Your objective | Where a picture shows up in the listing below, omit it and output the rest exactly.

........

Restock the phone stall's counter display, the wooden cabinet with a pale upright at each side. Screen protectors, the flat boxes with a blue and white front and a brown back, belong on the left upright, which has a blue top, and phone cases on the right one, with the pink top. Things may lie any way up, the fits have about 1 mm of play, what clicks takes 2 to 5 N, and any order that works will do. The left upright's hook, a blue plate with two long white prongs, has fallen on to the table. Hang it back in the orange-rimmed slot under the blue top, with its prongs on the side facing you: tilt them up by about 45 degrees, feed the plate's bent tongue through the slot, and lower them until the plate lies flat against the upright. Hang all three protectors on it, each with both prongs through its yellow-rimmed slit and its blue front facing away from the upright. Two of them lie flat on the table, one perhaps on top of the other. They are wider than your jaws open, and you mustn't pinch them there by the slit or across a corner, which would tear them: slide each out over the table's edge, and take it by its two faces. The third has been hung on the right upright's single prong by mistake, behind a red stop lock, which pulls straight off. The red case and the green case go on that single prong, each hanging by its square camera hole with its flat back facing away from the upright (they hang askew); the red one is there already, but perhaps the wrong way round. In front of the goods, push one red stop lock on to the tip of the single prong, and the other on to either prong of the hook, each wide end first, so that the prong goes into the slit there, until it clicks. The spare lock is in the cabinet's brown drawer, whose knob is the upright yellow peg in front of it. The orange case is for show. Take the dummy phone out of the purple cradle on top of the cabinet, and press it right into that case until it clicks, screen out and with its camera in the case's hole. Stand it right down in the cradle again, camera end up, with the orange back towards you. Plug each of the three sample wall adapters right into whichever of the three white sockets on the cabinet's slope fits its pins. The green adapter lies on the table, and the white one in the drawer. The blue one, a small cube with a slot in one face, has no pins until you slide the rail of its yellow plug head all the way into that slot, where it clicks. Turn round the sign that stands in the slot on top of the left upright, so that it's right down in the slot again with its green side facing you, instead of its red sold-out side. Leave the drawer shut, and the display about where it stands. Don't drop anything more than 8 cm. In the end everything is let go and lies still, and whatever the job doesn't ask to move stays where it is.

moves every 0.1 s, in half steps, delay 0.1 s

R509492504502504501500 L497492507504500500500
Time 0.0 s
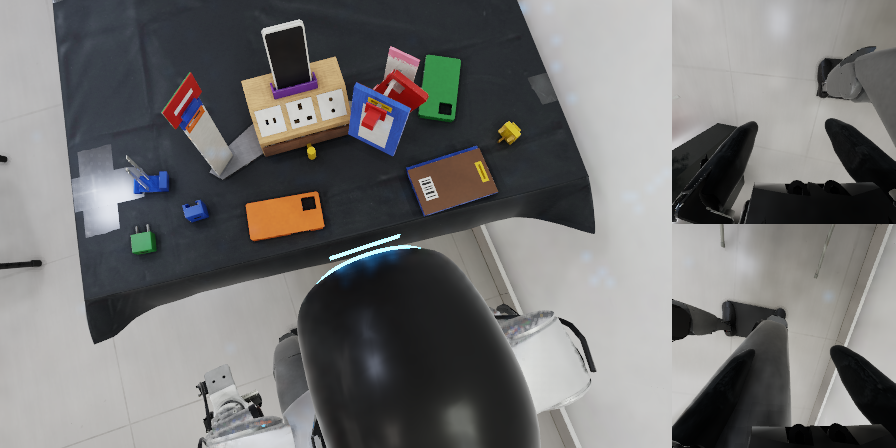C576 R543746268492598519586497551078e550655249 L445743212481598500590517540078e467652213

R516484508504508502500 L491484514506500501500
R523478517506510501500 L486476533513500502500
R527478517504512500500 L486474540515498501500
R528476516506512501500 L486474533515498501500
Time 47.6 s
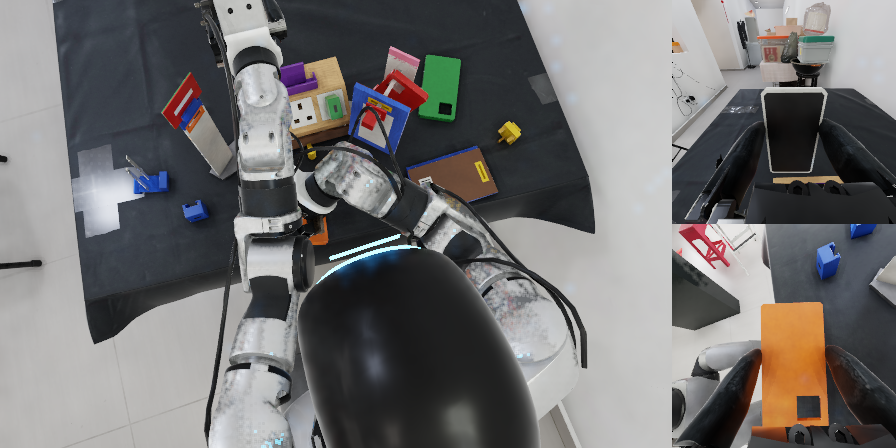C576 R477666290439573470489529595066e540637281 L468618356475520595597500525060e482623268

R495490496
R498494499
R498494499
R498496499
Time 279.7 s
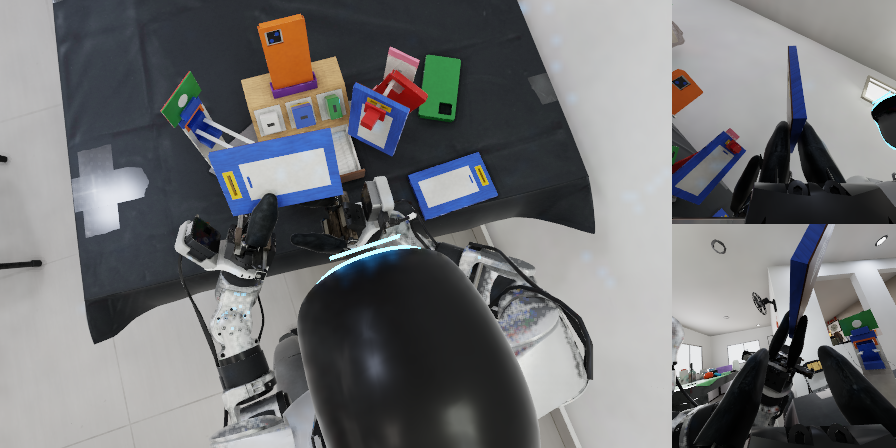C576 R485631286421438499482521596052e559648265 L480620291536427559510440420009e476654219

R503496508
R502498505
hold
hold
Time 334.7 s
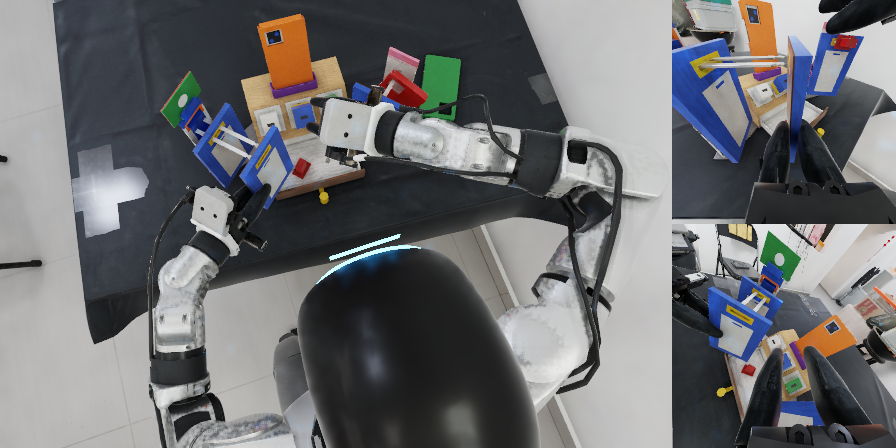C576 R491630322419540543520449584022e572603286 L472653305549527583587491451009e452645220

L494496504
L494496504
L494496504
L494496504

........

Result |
Restock the phone stall's counter display, the wooden cabinet with a pale upright at each side. Screen protectors, the flat boxes with a blue and white front and a brown back, belong on the left upright, which has a blue top, and phone cases on the right one, with the pink top. Things may lie any way up, the fits have about 1 mm of play, what clicks takes 2 to 5 N, and any order that works will do. The left upright's hook, a blue plate with two long white prongs, has fallen on to the table. Hang it back in the orange-rimmed slot under the blue top, with its prongs on the side facing you: tilt them up by about 45 degrees, feed the plate's bent tongue through the slot, and lower them until the plate lies flat against the upright. Hang all three protectors on it, each with both prongs through its yellow-rimmed slit and its blue front facing away from the upright. Two of them lie flat on the table, one perhaps on top of the other. They are wider than your jaws open, and you mustn't pinch them there by the slit or across a corner, which would tear them: slide each out over the table's edge, and take it by its two faces. The third has been hung on the right upright's single prong by mistake, behind a red stop lock, which pulls straight off. The red case and the green case go on that single prong, each hanging by its square camera hole with its flat back facing away from the upright (they hang askew); the red one is there already, but perhaps the wrong way round. In front of the goods, push one red stop lock on to the tip of the single prong, and the other on to either prong of the hook, each wide end first, so that the prong goes into the slit there, until it clicks. The spare lock is in the cabinet's brown drawer, whose knob is the upright yellow peg in front of it. The orange case is for show. Take the dummy phone out of the purple cradle on top of the cabinet, and press it right into that case until it clicks, screen out and with its camera in the case's hole. Stand it right down in the cradle again, camera end up, with the orange back towards you. Plug each of the three sample wall adapters right into whichever of the three white sockets on the cabinet's slope fits its pins. The green adapter lies on the table, and the white one in the drawer. The blue one, a small cube with a slot in one face, has no pins until you slide the rail of its yellow plug head all the way into that slot, where it clicks. Turn round the sign that stands in the slot on top of the left upright, so that it's right down in the slot again with its green side facing you, instead of its red sold-out side. Leave the drawer shut, and the display about where it stands. Don't drop anything more than 8 cm. In the end everything is let go and lies still, and whatever the job doesn't ask to move stays where it is.

moves every 0.1 s, in half steps, delay 0.1 s

R509492504502504501500 L497492507504500500500
Time 0.0 s
C576 R543746268492598519586497551078e550655249 L445743212481598500590517540078e467652213

R516484508504508502500 L491484514506500501500
R523478517506510501500 L486476533513500502500
R527478517504512500500 L486474540515498501500
R528476516506512501500 L486474533515498501500
Time 47.6 s
C576 R477666290439573470489529595066e540637281 L468618356475520595597500525060e482623268

R495490496
R498494499
R498494499
R498496499
Time 279.7 s
C576 R485631286421438499482521596052e559648265 L480620291536427559510440420009e476654219

R503496508
R502498505
hold
hold
Time 334.7 s
C576 R491630322419540543520449584022e572603286 L472653305549527583587491451009e452645220

L494496504
L494496504
L494496504
L494496504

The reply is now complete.